1.6 Significance of the Study

The use of statutory regulatory agencies to improve accounting practice by enforcing compliance with accounting standards is becoming popular.  Evidence from prior studies have shown the benefits of governmental intervention in the financial reporting process either by way of administrative agency controls or by enactment of specific legislative instruments  (Inchausti,  2019; Walker and Mack, 2018). This process is desirable for the overall growth of the Nigerian economy. The major significance of this study is to aid the understanding of the impact which statutory regulatory agencies have on the quality of accounting practice in Nigeria with the ultimate aim of regulatory growth. The study will therefore be significant in the following ways:

(i). It will be useful to professional accounting organizations/bodies, national governments, investors (local and international), international organizations such as the World Bank and others who are constantly looking for ways to promote accountability in the use of resources entrusted to individuals or organizations. (ii). It will also be useful to accounting practitioners in that it will aid their understanding of the impact of statutory regulatory agencies on accounting practice in Nigeria. (iii)  It will assist government to ascertain the statutory regulatory agencies impact on the quality of accounting practice in Nigeria. (vi) This study is different from others which have focused solely on environmental factors impacting on the development of accounting profession/practices and (v). it will be relevant in determining whether more of less of regulations are needed in order to improve the quality of accounting practice in Nigeria.


1.7 Scope of the Study

The geographical scope of this study is south south Nigeria. The study focused on the following agencies and regulations with implications for accounting practice- Central Bank of Nigeria, (CBN), Corporate Affairs Commission, (CAC), Securities and Exchange Commission, (SEC), The Professional Accounting Bodies in Nigeria (The Institute of Chartered Accountants of Nigeria (ICAN)  and the Association of National Accountants of Nigeria (ANAN), National Insurance Commission, (NIC), Financial Reporting Council of Nigeria (FRCN), Companies and Allied Matters Act (CAMA), and the Banks and Other Financial Institutions Act (BOFIA).  The choice of these agencies and regulations was based on their relevance to financial reporting as observed by the World Bank (2004).  The study  covered the period 2012 to 2020 divided into two separate periods as follows-1 January 2012 to 31 December 2015 [as the pre- FRCN Act –self regulation period] and 1 January 2017 to 31 December 2020 [as the post-FRCN Act- statutory regulation period]. This means four consecutive years immediately before and after the effective date of the FRCN Act 2011.
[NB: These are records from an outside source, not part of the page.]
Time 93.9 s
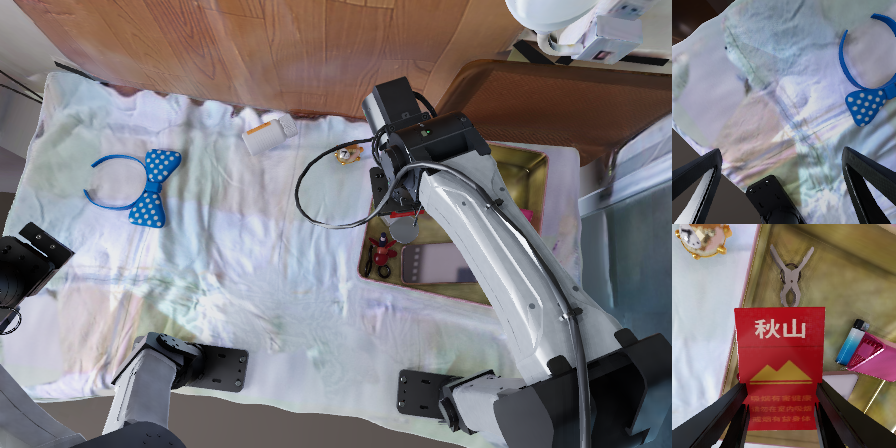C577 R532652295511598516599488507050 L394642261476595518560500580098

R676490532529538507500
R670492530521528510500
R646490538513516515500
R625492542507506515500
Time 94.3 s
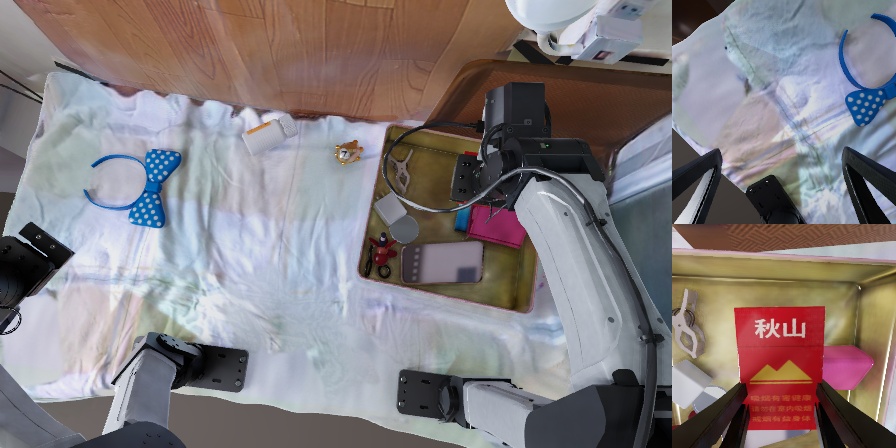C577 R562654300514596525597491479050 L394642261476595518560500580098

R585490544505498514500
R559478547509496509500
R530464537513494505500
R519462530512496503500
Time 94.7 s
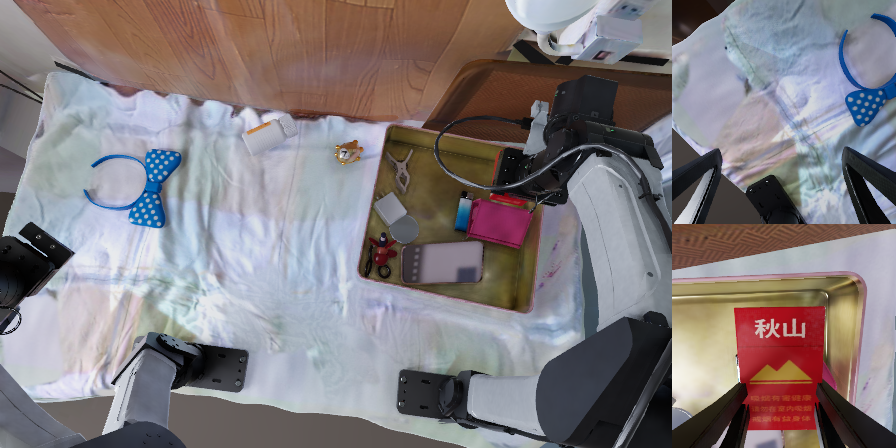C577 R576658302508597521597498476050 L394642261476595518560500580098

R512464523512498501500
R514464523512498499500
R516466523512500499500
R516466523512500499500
The empirical analysis was carried out using data from selected companies quoted on the Nigerian Stock Exchange. Also, the views of compilers as well as users of accounting information were sought.  The Financial officers in some selected companies quoted on the Nigeria Stock Exchange represented the compilers while Investment analysts represented the users. The compilers and users were chosen for the study as respondents because their perception must be understood and managed before the effect of any agency or regulations can begin to have a broader appeal to other stakeholders. However, the investment analysts were chosen, first, because they are identified in the literature as the principal users of financial reports (Schipper, 2011; Bercel, 2014; Capstaff, Paudyal and Rees, 2010; Healy and Palepu, 2011; Clement and Tse, 2013; Mangena, 2014). Secondly, the work of investment analysts requires that they have the accounting knowledge to enable them analyze the reports and make decisions (Baker, 2018). Thus, the provision of information that meets the needs of the investment analysts is considered as also meeting most of the needs of other users.